I hope that my ego and all the chances and offerings I have now, and, of course, I hope I can stay a little criminal for awhile, and enjoy how great it is to work with big budgets and big names for now, which I might do. I hope I will stay daring. You know? I hope I will be able to continue to make films like they would be. I was saying we should make VICTORIA like it’s our last film. We cannot make this as a further step within our career because we just really have to do something that’s way more than that. I hope I can keep doing that.”
What do you think that says about us as a society that we’re kind of drawn to material or characters like this, where we kind of do live vicariously through it? Morally, we would like to say that we wouldn’t do anything like this, but we watch movies and television with this kind of material and we’re drawn to them.

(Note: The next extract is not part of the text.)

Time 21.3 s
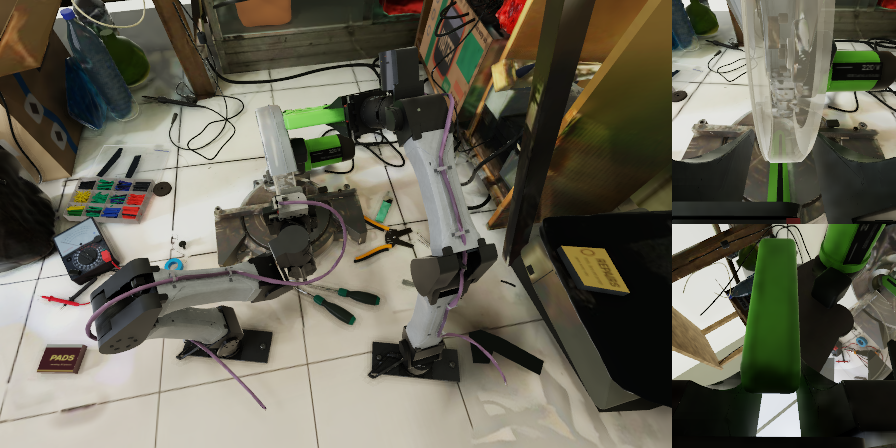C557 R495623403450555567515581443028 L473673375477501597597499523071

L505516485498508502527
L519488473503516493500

Schipper: “Because we’re alive. Because we need stories to not go insane. There’s a huge difference in a story about something and doing it. That’s a huge difference. I think everybody falls completely short to mistake a daydream for reality. Daydreams and thinking crazy stuff– it’s beautiful to think up crazy stories, and it’s beautiful to have a great, dirty, unmonitored fantasy about what you could do. That doesn’t mean you have to do it. That’s the beauty. We can’t have films where people set great examples. Of course we can, but what would it be?
There would be no Richard III, and there would be no Joker pressing Batman to relive that entity. We need that, though. Those things I think are in the mechanics in us. It’s like the love, and the hate, and the lust, and the humor, and all that is what makes us, but we don’t have to go and kill people to live it out. But it’s brilliant and wonderful to see stories about that. That’s why kids love stories. They love that because it helps them find that entity. Not because they want to do that.”
For sure. I agree 100%. Well, man, I feel like I could talk to you all day. I really enjoyed this movie so much, and I’ve enjoyed speaking with you about it.
Schipper: “I was just thinking that, too”
VICTORIA premiere today at Fantastic Fest, but there’s an encore screening on Tuesday (9/29) at 8:30 p.m. It will also open in limited release on October 9th.